3) a NAS device running openstack an openstack storage service seems to be unlikely indeed. You will most likely need more computing power.However If your NAS supports NFS or SSH or sth you can probably mount this drive and use it for storage.
4) You can perfectly build a all-in-one openstack test setup on your notebook. Performance will be low, but acceptable for testing.
It depends on what you mean by "install OpenStack". OpenStack itself is an extremely modular framework consisting on many services (Compute, Networking, Image service, Block Storage, Object Storage, Orchestration, Telemetry, ...). On top of that, a typical production deployment of OpenStack also requires several components, like load balancers, caching systems, firewalls, web servers and others. It is definitely possible to install a minimal openstack system, even on an average laptop.

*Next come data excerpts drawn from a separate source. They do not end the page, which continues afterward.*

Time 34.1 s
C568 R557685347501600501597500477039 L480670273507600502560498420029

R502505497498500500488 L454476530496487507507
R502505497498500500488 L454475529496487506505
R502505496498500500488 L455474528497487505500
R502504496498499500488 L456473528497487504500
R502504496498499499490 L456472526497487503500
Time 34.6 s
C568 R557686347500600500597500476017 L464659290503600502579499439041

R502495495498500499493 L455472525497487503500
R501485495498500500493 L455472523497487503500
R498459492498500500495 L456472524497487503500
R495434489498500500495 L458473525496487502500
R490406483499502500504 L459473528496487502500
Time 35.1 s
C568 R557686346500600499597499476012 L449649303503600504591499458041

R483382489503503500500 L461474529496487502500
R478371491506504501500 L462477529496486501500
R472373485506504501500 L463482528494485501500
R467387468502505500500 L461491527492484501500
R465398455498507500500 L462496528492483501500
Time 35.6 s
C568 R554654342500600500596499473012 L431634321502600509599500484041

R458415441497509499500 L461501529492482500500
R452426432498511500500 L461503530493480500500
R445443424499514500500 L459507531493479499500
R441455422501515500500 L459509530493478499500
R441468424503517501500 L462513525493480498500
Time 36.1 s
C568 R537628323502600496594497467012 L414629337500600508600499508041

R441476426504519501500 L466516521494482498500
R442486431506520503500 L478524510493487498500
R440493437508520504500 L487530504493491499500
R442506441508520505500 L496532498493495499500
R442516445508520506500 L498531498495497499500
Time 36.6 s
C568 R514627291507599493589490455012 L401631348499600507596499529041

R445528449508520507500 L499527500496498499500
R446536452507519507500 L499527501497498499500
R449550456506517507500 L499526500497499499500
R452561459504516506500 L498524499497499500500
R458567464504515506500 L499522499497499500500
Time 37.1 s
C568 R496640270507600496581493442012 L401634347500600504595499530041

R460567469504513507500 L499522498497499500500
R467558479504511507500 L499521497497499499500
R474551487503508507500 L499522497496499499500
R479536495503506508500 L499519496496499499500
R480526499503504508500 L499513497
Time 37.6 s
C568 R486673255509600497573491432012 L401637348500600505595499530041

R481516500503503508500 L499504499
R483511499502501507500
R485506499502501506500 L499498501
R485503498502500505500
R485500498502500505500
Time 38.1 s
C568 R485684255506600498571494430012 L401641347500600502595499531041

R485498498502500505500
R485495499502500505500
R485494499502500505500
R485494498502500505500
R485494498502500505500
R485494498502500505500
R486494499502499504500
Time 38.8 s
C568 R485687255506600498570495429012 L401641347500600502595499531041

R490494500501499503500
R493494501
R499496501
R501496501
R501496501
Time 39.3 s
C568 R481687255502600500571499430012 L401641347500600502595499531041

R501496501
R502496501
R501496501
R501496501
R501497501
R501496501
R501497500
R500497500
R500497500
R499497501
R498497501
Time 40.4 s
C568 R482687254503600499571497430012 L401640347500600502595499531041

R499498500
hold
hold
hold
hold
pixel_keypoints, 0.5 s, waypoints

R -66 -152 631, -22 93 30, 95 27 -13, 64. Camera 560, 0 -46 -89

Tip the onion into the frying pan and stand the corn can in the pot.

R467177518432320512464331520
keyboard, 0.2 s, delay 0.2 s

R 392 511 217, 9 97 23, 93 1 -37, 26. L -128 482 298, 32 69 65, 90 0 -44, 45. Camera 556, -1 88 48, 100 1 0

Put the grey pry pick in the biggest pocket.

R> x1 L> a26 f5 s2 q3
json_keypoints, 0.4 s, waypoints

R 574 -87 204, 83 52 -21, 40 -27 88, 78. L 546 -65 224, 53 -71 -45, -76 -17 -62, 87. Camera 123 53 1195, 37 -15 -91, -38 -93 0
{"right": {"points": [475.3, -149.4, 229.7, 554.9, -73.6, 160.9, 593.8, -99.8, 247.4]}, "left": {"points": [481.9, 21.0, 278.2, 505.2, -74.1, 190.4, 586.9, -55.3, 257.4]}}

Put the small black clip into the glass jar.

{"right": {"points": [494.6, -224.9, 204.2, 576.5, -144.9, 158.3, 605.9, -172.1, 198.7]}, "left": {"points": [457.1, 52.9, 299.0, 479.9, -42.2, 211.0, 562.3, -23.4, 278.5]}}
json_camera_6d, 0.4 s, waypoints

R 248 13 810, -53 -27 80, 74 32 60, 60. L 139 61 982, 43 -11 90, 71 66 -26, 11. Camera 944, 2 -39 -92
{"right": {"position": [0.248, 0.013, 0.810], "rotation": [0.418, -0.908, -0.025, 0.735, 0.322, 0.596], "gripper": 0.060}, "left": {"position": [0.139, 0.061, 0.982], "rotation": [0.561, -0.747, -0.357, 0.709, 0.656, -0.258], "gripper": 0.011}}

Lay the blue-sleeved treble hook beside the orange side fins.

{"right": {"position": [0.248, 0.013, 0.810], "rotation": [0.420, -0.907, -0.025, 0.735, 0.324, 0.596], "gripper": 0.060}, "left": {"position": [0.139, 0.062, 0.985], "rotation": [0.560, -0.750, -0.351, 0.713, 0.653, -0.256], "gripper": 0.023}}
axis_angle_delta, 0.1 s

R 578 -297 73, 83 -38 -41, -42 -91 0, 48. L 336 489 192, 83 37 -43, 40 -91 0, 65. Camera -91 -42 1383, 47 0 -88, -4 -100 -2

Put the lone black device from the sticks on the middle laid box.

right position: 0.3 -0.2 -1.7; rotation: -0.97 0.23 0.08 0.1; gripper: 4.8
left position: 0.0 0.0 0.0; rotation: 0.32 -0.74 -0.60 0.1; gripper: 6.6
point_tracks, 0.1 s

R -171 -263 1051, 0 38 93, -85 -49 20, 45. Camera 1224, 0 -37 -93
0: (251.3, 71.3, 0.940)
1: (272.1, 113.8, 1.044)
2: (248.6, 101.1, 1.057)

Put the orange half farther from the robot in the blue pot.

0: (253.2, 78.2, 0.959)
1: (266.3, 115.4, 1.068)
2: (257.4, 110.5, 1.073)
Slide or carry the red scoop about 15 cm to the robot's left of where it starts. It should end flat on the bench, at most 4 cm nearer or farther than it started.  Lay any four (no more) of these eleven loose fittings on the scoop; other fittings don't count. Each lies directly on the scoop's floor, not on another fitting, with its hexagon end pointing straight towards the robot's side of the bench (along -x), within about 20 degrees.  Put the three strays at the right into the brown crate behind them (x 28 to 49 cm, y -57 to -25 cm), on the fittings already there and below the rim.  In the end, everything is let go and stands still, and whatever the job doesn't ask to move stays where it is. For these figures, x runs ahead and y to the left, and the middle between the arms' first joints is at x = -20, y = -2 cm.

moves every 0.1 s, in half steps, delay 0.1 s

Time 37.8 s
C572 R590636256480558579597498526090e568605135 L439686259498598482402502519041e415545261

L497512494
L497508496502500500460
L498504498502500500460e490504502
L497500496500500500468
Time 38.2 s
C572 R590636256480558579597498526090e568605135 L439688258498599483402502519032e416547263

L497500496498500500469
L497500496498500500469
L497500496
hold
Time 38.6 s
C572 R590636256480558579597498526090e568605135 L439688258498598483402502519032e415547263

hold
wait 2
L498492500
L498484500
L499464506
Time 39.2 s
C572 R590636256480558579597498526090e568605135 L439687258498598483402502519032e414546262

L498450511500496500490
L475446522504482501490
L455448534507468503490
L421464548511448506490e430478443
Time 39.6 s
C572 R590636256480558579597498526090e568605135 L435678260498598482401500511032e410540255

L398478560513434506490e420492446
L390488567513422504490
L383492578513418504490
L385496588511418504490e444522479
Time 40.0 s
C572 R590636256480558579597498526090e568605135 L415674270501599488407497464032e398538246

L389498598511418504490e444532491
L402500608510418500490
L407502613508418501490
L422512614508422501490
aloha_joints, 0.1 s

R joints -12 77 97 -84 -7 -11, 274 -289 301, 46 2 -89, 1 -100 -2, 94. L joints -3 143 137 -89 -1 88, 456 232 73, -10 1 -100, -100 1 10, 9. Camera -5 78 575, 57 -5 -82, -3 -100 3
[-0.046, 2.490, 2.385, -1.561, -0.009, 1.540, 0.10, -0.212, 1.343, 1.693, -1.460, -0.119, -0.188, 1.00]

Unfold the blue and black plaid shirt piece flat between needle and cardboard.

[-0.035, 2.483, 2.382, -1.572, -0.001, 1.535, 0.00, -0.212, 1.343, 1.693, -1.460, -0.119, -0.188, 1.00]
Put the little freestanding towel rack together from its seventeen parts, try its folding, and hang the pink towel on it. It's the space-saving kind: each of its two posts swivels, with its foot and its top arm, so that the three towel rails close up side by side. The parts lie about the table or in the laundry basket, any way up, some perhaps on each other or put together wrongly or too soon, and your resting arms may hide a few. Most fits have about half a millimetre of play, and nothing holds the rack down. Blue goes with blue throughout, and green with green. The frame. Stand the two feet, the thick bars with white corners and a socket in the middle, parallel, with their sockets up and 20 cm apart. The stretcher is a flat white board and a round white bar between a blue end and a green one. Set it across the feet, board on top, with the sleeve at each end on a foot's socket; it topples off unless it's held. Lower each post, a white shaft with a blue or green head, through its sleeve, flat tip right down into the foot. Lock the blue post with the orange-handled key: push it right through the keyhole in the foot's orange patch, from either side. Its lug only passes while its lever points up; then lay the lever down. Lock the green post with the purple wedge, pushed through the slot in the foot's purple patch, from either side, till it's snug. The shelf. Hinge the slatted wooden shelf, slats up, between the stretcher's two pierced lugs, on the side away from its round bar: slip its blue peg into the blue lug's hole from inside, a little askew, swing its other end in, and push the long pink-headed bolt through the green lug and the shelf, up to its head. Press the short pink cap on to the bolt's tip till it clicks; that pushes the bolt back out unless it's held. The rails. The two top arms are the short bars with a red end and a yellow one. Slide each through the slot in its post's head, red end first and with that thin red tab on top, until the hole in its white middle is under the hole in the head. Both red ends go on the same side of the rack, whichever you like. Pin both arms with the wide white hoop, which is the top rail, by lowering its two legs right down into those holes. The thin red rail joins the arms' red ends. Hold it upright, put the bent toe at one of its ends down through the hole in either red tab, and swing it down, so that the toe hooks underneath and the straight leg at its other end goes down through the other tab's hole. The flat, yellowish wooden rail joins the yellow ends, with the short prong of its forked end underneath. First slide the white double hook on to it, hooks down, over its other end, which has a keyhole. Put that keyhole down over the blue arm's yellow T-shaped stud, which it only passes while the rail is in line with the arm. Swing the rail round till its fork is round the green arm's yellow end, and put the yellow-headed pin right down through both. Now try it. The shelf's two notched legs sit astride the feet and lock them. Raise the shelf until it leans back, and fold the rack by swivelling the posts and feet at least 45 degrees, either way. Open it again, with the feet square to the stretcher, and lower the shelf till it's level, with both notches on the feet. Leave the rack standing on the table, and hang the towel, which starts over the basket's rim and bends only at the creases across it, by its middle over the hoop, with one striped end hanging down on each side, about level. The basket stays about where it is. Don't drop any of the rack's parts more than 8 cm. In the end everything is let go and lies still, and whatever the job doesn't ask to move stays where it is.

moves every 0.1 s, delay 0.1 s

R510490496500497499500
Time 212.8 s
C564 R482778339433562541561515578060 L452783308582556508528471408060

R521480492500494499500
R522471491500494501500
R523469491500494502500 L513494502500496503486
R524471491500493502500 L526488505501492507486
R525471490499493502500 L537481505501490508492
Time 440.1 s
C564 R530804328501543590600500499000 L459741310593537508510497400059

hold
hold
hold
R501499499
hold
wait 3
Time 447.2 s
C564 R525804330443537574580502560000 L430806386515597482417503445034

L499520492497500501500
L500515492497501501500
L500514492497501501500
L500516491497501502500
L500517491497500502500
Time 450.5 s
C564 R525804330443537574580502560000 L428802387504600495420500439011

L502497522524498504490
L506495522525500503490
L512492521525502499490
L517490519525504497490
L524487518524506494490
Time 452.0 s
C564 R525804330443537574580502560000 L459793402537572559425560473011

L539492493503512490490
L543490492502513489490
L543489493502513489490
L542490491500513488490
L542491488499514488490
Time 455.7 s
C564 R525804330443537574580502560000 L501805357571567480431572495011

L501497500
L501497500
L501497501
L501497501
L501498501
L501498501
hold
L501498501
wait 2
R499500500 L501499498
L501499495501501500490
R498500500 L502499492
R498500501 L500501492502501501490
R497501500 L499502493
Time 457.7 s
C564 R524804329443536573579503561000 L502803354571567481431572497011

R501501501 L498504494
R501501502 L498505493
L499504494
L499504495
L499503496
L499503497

The simplest way to run OpenStack on a laptop/desktop is to use Devstack, a shell script that installs all services from source and run them (by default) on a single machine. It is customizable enough to provide very good testing ground; it's used by OpenStack developers as well as the OpenStack QA team to test latest developments against "real" systems.
To avoid messing up your system, it's generally recommended to install OpenStack in a VM. From devstack doc:
DevStack should run in any virtual machine running a supported Linux release. It will perform best with 2Gb or more of RAM.
As of the time of this writing (Jan 2015), supported distros are:
Ubuntu (latest LTS)
Fedora
CentOS
Regarding NAS: you can of course use it, but "outside" Openstack apis, by providing mount points to your vms. It's even mandatory if you want to support live migration.